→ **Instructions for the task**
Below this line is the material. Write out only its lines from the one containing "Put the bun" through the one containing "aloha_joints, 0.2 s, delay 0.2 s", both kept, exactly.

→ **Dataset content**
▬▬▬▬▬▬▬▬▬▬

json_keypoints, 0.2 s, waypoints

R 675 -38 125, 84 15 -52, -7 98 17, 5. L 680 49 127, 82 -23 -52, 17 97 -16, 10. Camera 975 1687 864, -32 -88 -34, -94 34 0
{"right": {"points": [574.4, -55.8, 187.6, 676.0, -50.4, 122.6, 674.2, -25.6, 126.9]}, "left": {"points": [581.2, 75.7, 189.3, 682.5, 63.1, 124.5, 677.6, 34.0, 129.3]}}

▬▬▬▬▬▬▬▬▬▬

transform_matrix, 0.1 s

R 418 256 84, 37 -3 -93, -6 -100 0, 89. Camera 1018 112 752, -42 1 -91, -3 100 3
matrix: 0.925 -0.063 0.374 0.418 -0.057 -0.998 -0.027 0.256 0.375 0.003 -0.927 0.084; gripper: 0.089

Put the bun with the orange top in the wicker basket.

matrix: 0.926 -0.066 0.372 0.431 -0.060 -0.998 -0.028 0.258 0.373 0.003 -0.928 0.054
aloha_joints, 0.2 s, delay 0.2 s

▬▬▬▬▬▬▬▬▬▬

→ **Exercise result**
Put the bun with the orange top in the wicker basket.

matrix: 0.926 -0.066 0.372 0.431 -0.060 -0.998 -0.028 0.258 0.373 0.003 -0.928 0.054
aloha_joints, 0.2 s, delay 0.2 s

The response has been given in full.